There is the increase in coverage from 55% to 60%. We know we now have an employment insurance system where about $18 billion in premiums is collected year after year and about $12 billion is put back into the system. There is a surplus of about $6 billion, which is used to cover the government's general expenditures. This is being done by collecting premiums from people earning wages or a salary of less than $39,000. This means that people earning more, or those who do not pay into the system, do not contribute their share toward this portion of the government's general expenditures.
The government, considers the EI system as a payroll tax. This is a very regressive tax, because not everyone pays into the system. Even though he had been a member of parliament for about 20 years, it is here in the House that the Prime Minister found out that he pay, EI premiums. Such people are not paying their share.

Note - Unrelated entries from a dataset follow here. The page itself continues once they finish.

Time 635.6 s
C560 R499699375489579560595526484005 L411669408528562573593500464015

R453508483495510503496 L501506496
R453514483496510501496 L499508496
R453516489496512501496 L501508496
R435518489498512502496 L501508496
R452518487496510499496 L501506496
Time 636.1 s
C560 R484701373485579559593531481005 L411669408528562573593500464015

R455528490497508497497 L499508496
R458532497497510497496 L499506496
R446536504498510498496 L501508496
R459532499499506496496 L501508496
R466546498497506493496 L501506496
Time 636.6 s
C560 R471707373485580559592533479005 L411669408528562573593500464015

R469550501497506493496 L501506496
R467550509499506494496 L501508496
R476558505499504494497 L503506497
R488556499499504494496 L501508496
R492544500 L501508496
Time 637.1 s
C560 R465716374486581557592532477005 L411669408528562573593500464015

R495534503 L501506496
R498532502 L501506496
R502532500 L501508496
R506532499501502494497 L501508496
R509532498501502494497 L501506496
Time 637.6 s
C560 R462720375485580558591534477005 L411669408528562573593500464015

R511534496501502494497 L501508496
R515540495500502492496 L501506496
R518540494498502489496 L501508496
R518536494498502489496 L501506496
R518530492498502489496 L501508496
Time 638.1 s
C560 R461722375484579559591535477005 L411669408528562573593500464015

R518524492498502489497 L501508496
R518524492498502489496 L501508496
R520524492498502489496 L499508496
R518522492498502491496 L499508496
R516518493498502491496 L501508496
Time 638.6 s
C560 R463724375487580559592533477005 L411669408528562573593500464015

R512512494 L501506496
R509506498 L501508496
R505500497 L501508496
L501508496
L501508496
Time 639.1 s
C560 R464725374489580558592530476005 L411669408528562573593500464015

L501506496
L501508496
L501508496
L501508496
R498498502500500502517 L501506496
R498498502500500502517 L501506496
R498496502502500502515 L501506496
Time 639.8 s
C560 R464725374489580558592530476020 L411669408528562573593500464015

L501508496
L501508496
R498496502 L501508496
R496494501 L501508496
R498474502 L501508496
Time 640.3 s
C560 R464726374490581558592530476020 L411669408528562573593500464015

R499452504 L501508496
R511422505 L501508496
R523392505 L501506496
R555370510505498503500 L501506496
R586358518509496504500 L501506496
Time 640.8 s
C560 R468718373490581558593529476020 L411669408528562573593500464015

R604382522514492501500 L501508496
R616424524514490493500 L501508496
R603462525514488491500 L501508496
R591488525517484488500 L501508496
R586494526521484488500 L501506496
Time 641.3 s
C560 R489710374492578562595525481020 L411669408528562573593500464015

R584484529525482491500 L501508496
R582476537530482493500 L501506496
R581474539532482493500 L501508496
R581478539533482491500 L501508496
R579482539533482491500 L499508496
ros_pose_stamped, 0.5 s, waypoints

There should be a substantive debate on this issue to ensure that since the surplus is so high premiums are lowered or the conditions that apply in the system are improved.
There is a basic condition that could be amended: benefits could be raised from 55% to 60% of average earnings.
All discrimination against youth, women and people re-entering the workforce must be eliminated.
Bill C-2 does not change anything in the requirement to work 910 hours to qualify. The government's logic is the same here as with the intensity rule. It is saying to young people “If the requirement is 910 hours, you will have to work harder to qualify”. Under the intensity rule it said “If benefits are reduced, people will be more anxious to work”.
Statistics show this was not the case with the intensity rule. We know from experience that it is not true for young people and that today they are the victims of intolerable discrimination.
It is important that we revisit this issue before long because we have no right to discriminate against our young people. We have no right to treat them like second class citizens, particularly as we are experiencing a period of economic growth. They must be able to reap the benefits of the effort that has been made to fight the deficit. We must not continue to take their money from them since they contribute right from the first hour of work without qualifying. Only some 25% of our young people qualify for benefits.
As far as all the conditions are concerned, these are examples of issues that should have been dealt with in Bill C-2 but were not. That shows the extent to which a thorough reform of EI is needed to make it more adequate.
Many amendments were proposed but they were rejected. I give the example of the retroactivity of the intensity rule. According to our proposal, the retroactive period would have gone back to January 1, 1997, instead of to October 1, 2000.
In other words, since it has been clearly established that rule was inefficient and that its only result was to penalize seasonal workers and frequent claimants, why not give these workers their money back? It is becoming obvious that they have been penalized without reason and that they should have received that money.
We introduced an amendment to make the payment retroactive to January 1, 1997, but the government rejected it because it would cost $250 million, which is not even 1% of the $35 billion surplus. If that is so much money for the government, think what this represents for seasonal workers, for people who contributed to the financing of the government due to an infamous and unacceptable rule.
That is the reason Bill C-2 must be amended. Everybody must realize that in the next few months the Standing Committee on Human Resources will be making a special effort to make recommendations for a thorough reform of EI to the government, one that will go a lot further than this half-baked Bill C-2.